Smitten with Him

grown-up stuff happens here sometimes

My Response/s

I find it oddly coincidental that I received so much communication from you immediately after I re-opened my Ashley Madison account.

Why did you wait to send all of your emails at the same exact second? Why couldn’t you send each email one at a time, every 2-3 days starting last Sunday…??? If you had done that, this wouldn’t even be happening and we would probably be on “better terms” as you say.

This is stoopid hard! In fact, I don’t even know why you keep coming back… Is it so you can let me down again and then be able punish/hate yourself for fucking up again? Do you want (or need) me (or your wife) to be disappointed in you? Are you creating distance between us on purpose? Why are you making it so hard for me to be vulnerable with you? Why do you find it so difficult to be vulnerable with me? I don’t understand… It always seemed like Loserman was doing all of that, too…

I don’t believe you are being entirely forthcoming with me. My thinking that you are keeping things from me doesn’t help me to trust you.

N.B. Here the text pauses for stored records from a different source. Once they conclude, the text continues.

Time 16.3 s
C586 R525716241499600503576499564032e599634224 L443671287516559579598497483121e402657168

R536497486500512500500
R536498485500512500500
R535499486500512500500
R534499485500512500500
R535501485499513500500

Your poem was entirely too cryptic…

We had become attached.
There was more to it than that.
The layers and partitions have changed.
It was never my intention to become estranged.
Strange how this works.
Both women in my life are saying I am making them hurt.
I apologize for my change in focus.
My changes, are the things that broke us…

 

(his response to my post Fade Away)

I just want to give up every time things get tough. I like you a big fat shit ton, but I’m not actually convinced that you like me as much as you think you should/do. Or maybe you feel sorry for me and don’t want to hurt my feelings. That’s how it seems from here.

I don’t want pity. I need help. I need to know that you will keep your word and not be entirely consumed by every squirrel that darts past…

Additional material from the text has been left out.